三哥道:“我的眼睛看不见的时间长了,郎中也看不出哪里有毛病,只是开了几副药早晚敷一下,随它去吧,我都瞎习惯了。倒是二哥,郎中说若是好好调养,能恢复从前的六七分。”
二哥撇撇嘴道:“这郎中来来回回就那么几句,调养,调养,也不见得有什么好转。我现在除了不能修炼,其余就与常人无异,活得好好的,四弟不必费心叫那郎中来了。”
楚玄机道:“二哥、三哥好好听郎中的就是了,其余之事无需忧虑。”
三哥笑道:“四弟,我们无亲无故,却叫你与肖公子这般劳神伤财,这叫我们如何过意的去。”
二哥附和道:“是啊,不说肖公子有没有这些钱财养着我们两个废人,总不能白吃白喝一辈子在这吧?”
楚玄机心想:这倒是没问过凌绝家底如何。看来我还是得去打工补贴家用。“我们兄弟几人是拜过把子的,怎么会无亲无故?二位哥哥就安心调理吧。
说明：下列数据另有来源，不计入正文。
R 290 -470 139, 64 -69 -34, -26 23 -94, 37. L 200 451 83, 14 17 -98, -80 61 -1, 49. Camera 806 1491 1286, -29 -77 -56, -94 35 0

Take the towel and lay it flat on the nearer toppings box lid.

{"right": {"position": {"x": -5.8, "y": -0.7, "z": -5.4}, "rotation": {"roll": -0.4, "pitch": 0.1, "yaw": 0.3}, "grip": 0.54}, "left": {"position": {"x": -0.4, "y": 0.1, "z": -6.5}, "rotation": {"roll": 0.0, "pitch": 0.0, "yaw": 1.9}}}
”
三哥道:“也罢,不说这个了,说说你和肖公子吧?肖公子可与你说过什么时候把你俩的喜事办了?”
二哥义愤填膺道:“是啊,虽说都是男子,可不能白白睡你不办事啊!”
楚玄机:……
这种谈话本来有种大姑娘出嫁的无力感,二哥一句话让我整不会了。
“我们没有到那一步,凌绝和我说过成婚之事,是我觉着还早。”
三哥道:“对,谨慎些好,可不能随随便便就成婚。”
二哥道:“对对对,也不能被白睡!”
楚玄机:?
我竟然无言以对,就挺无奈。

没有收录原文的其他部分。